Scores of Platform Exclusives
One may now ask if these exclusives are any good. The data of platform exclusive review scores is summarized in this bar chart. Interestingly, Stadia appears to have the strongest exclusives, though this can be deceiving. While Stadia exclusives may have the highest review scores on average, none of them reach the heights of PC indie darlings or PlayStation's first-party offerings. These platforms are simply dragged down by a lack of curation. Many games are only released on the PS4 or Switch, and even more only on PC, and some of them are not that good. They are still console exclusives but not the one's we typically associate with the term system seller's. Stadia does not have this issue of indie developer's flocking to launch below average games on their platform. Another interesting take-away is that of the three VR platforms, Oculus has the best exclusives by a sizable margin, approximately 10 points on average more than PSVR. As a whole, though, all platforms are within plus or minus 6 of the overall average score of 69.97.

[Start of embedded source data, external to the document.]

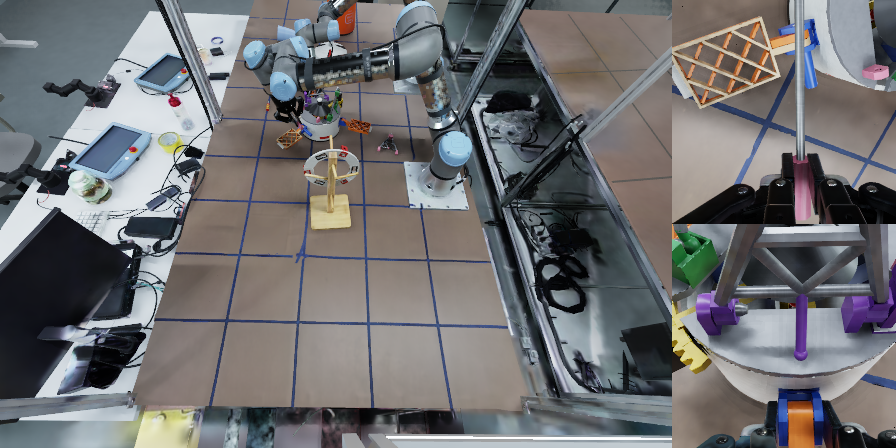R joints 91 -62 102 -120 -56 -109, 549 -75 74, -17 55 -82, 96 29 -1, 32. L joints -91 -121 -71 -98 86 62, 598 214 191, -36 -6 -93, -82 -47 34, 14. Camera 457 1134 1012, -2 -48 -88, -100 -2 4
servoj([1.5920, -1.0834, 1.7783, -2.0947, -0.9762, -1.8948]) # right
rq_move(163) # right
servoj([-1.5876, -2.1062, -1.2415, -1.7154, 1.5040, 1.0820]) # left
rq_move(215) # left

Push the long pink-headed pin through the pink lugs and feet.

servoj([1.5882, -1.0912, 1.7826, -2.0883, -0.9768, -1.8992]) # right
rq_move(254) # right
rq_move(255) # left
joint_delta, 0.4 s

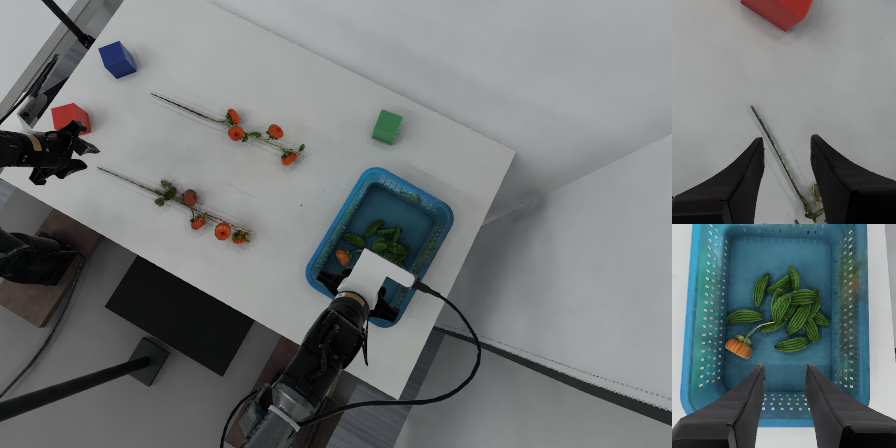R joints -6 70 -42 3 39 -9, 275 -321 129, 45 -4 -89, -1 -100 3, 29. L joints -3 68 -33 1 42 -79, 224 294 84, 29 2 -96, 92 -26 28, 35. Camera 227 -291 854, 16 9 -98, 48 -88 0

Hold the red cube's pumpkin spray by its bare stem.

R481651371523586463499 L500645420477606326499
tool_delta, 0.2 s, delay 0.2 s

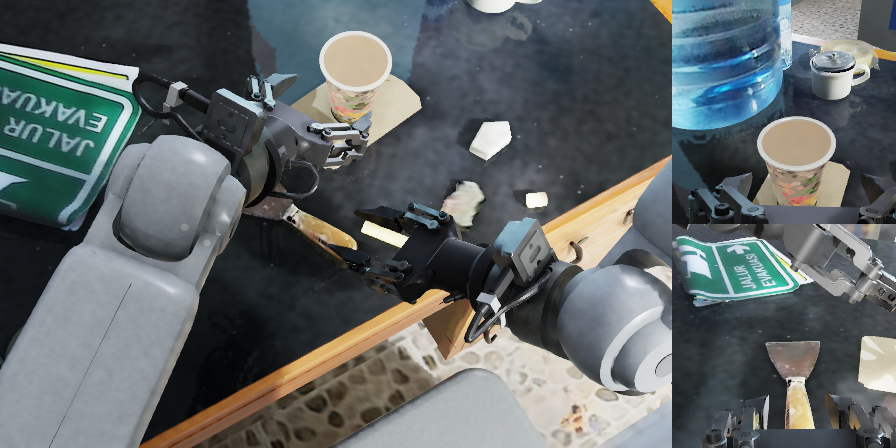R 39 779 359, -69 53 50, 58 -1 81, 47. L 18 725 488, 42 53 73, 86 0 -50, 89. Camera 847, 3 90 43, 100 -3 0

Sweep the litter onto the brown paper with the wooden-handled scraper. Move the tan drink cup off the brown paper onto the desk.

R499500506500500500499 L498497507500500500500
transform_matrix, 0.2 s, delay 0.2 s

Number of "Excellent" Platform Exclusives
What happens if we compensate for the lack of curation on platforms such as PC by only counting exclusives in the top 5% of all releases? As we saw before, the cutoff to be in the top 5% is a score of 85, so let's see how many platform exclusives achieved a score of 85 or higher. The data is visualized by the bar chart. Here we can clearly see the strength of Sony's first-party line-up as a greater proportion of their console exclusives are "excellent" compared to the Switch, PC, or XB1. In fact, about 14.34% of PS4 exclusives are "excellent" while only 8.92%/6.08% of Switch/PC exclusives respectively are "excellent." Perhaps the most shocking is which two platforms have the greatest proportion of "excellent" exclusives. 15.15% of Wii-U exclusives earned a score of 85 or above and a whopping 19.23% of Oculus exclusives achieved the same standards. Additionally, we see a strong correlation between number of exclusives and number of "excellent" exclusives. The correlation coefficient (r-value) is quite large at 0.96. Thus, it seems that the key the obtaining system-sellers is not to attempt to release only a couple high-quality titles, but rather to release as many exclusives as possible, since some are bound to score well.
After crunching the numbers, it seems many of the commonly held assumptions about the industry hold true. PS4, at least by some metrics, really does have the best exclusives and PC really is the ultimate gaming platform for sheer catalog size. However, I think the most interesting take away is just how vibrant the video game medium is. There are thousands of contemporary games available to play, and many of them are among the best ever made. We have come along way from the video game crash of 1983, and the industry shows no signs of slowing down. Please let me know any insights you made while looking at the data, or any alternative interpretations you have!